Verdict: Closed. The work done to get the data out of the reports (lots of pdf) and visualise it is great and its a massively important topic. But the data isn’t really available beyond the visualisations.
Like last year it’s a patchy affair when it comes to surfacing data. Only two of the entries make their data open in a way that sits comfortably in the definition of open data. For the majority, the focus here is on using open government mechanisms to generate data and that’s not open data.
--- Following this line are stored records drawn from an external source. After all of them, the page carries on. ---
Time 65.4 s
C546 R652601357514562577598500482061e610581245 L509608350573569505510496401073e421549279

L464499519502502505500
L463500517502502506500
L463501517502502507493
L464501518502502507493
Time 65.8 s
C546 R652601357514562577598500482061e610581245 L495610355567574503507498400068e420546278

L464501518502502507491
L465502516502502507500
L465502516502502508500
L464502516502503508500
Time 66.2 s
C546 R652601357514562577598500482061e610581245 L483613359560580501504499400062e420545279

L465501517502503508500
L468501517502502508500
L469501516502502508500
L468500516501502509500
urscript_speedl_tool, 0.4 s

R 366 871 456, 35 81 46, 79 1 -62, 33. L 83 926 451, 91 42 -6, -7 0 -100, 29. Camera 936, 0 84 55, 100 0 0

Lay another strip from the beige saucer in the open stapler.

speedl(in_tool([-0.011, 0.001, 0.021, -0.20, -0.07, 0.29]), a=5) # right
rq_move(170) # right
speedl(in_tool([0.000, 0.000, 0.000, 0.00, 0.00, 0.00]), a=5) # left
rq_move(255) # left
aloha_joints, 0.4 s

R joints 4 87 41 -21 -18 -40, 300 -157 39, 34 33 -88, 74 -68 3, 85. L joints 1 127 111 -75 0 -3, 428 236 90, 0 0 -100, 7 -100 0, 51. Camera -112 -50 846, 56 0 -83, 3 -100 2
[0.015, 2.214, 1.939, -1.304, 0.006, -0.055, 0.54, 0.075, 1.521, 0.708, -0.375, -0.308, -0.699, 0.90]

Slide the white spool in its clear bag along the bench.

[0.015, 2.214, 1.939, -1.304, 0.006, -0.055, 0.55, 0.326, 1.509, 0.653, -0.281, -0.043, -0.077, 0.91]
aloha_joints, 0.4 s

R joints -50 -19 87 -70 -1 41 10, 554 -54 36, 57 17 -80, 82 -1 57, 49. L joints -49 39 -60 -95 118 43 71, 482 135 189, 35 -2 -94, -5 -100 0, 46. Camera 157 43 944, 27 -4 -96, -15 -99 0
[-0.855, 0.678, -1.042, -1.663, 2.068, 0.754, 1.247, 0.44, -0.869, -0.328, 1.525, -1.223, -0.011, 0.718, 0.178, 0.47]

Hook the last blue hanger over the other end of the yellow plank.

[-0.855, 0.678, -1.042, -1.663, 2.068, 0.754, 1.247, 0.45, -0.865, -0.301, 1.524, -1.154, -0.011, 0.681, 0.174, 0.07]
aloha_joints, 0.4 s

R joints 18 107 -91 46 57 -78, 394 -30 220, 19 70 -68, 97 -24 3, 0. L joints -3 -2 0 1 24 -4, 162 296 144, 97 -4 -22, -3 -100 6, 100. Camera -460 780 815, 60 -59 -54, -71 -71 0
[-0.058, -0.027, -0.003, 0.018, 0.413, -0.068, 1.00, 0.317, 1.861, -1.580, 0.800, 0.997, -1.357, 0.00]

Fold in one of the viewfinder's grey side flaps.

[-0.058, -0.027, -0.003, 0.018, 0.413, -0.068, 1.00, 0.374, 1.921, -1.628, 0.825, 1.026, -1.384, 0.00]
As noted last year, what open data journalism should be, is really about where you put the pipe;
- open| data journalism — data journalism done in an open way.
- open data | journalism — journalism done with open data.
By either definition, this year’s crop are better representative of open data use but fall short of an ‘open’ ethos that sits at the heart of open data.
Does it matter?
I asked the same question last year; In the end, does the fact that the data isn’t available make the journalism bad? Of course not. The winner, KRIKS is an outstanding piece of journalism and there’s loads to learn from the process and thinking behind all the projects. But I do think that the quality of the journalism could be reinforced by making the data available. After all, isn’t that the modern reading of data journalism? Doesn’t making our working out and raw data more visible build trust as well as meaning?
Ironically perhaps, Pro-Publica highlights the problem in the submission for their data store project —
“Across the industry, the data we create as an input into our journalism has always been of great value, but after publication it typically remained locked up on the hard drives of our data journalists — of no use either to other journalists, or to anybody else who might find value in it.”
Publishing the data behind your project is what makes it open.
If you think I’m being picky, I’d point out that I’m not picking these at random. This is the shortlist for the open data category. These are what the judges (and the applicants) say are representative of open data. I think they could go further.
As I’ve noted before, if the practice of data journalism is to deliver on transparency and openness, then it needs to be part of that process. It needs to be open too. For me I’d like to see the “Publishing the data behind your project is a plus” changed for next year to an essential criteria.